Journey to the borderlands of Turkey, Greece and Bulgaria
William Armstrong - email@example.com
Bulgarian border police patrol alongside a barbed wire fence on the Bulgaria-Turkey border, near the town of Lesovo. AFP photo‘Border: A Journey to the Edge of Europe’ by Kapka Kassabova (Granta, 379 pages, £15)
When Kapka Kassabova was growing up in Sofia, Bulgaria was on the frontline of the Cold War - the cut-off line between the Warsaw Pact countries of the Soviet bloc and NATO members Greece and Turkey. At the point where the Mediterranean and Balkan currents meet, the borderlands of Bulgaria, Greece and Turkey have for centuries been a place of migration, ethno-religious mixing and bloodshed.
“Border: A Journey to the Edge of Europe” mixes memoir, travelogue and history. Kassabova, a poet and travel writer who today lives in Scotland, visits “the forbidden places of my childhood, the once-militarized border villages and towns, rivers and forests that had been out of bounds for two generations.” She wonders what it takes “to dwell in a borderland so infused with ancient and modern myth.”

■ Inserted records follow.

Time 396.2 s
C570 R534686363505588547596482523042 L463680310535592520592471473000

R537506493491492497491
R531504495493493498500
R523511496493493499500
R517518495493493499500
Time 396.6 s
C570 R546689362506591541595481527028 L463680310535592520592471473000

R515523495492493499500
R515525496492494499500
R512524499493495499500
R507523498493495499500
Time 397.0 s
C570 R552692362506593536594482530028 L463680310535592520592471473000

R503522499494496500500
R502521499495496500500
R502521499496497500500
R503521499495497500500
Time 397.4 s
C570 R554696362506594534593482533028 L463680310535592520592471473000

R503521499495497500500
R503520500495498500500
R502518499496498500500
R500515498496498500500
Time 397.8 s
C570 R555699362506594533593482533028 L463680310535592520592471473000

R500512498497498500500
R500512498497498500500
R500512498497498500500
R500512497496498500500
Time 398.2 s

Kassabova travels around in an old Renault, uncovering surprising stories, sensitive to the many ironies in “the last outpost of Europe.” Back in the Cold War years, “the Turks were nervous about the Soviets and the Greeks, the Greeks were nervous about the Soviets and the Turks, and the Bulgarians were nervous about everyone,” she writes. “[It was] a military buffer zone for half a century ... the point where one ideology stopped and another began.”
The border was deadly. But it had a deceptively friendly reputation for being much easier to cross than the Berlin Wall. Thousands of fugitives headed to it from across Eastern Europe to escape from Bulgaria to Greece and Turkey. The topography of the border was falsified on GDR-made maps to confuse people, and hundreds were shot there over the course of the Cold War. Hundreds of others escaped.
In one haunting chapter, Kassabova writes about a forested area between Greece and Bulgaria full of trees bearing initials carved by people trying to flee. “When you tuned in, you could almost hear them whispering,” she writes. “The most heavily carved decades were the 1940s, the decade of war and starvation for Greece, and the 1990s, the decade of paupery and starvation for Bulgaria. In between were the deadly 1950s, 1960s, 1970s, and 1980s of the Iron Curtain.” Such was a system “where the real enemy was not abroad, but inward.”
Of course, the region remains a crossroads today. It is a gateway for refugees heading in the other direction from Syria and Iraq, and there is now a huge “security wall” on the Bulgaria-Turkey border. “The corridors used in the Cold War remain the same. Only the direction of travel has changed,” writes Kassabova.
Expulsions and exodus have a long heritage in the Balkans. The Balkan Wars of 1912-13 saw the Ottoman Empire lose its last territories in Europe, prompting an exodus of Muslims from their ancestral homes. Muslims were forced out of Bulgaria, Macedonia, Bosnia-Herzegovina, Albania and Serbia, with most ending up in Turkey. Millions of today’s Turkish citizens are their ancestors. A decade later, after the Turkish War of Independence, 1.5 million Greeks headed west, while 400,000 Greek Muslims headed the other way (and Greece simultaneously expelled half a million Bulgarian speakers). Centuries of coexistence were obliterated as hard, blood-soaked borders were thrown up.
The steady unravelling of complex ethnic tapestry has proceeded sporadically to today. Almost 100 years after the Balkan Wars, around 350,000 Turkish-origin Bulgarian citizens were effectively expelled from Bulgaria in summer 1989. This peacetime ethnic purge was based in an “asinine anachronism, invoking the ghost of ‘the Turkish yoke,’” Kassabova writes, “families, futures, and sometimes bodies were broken by their own state.” In a bitter irony, the expulsion took place just months before the Berlin Wall came down and the Cold War was suddenly over, making it “a last cretinous crime of twilight totalitarianism.” Perhaps the largest movement of people in Europe since World War II, it is today barely remembered outside Turkey. Kassabova manages to track down many survivors of this exile, who still have warm memories and maintain human contact with their old life across the border. They are, she writes, the last remaining “odd ragged bits of a once-rich human tapestry.”
A recurring theme in “Border” is that this is a land of deep-rooted ancient rituals. The few decades of communism was just a brief interruption. An “undercurrent of mysticism” remains stubborn. In the Strandja, the mountainous forested region of the Bulgarian-Turkish border, even Christianity is just “a fig leaf for a primal spiritual practice.”
A few decades of Soviet social engineering, Kassabova writes, “had made [people] scared and suspicious, but the land’s mysteries were still there. They spoke to those who could tune in.” She certainly can, and it makes for a splendid book.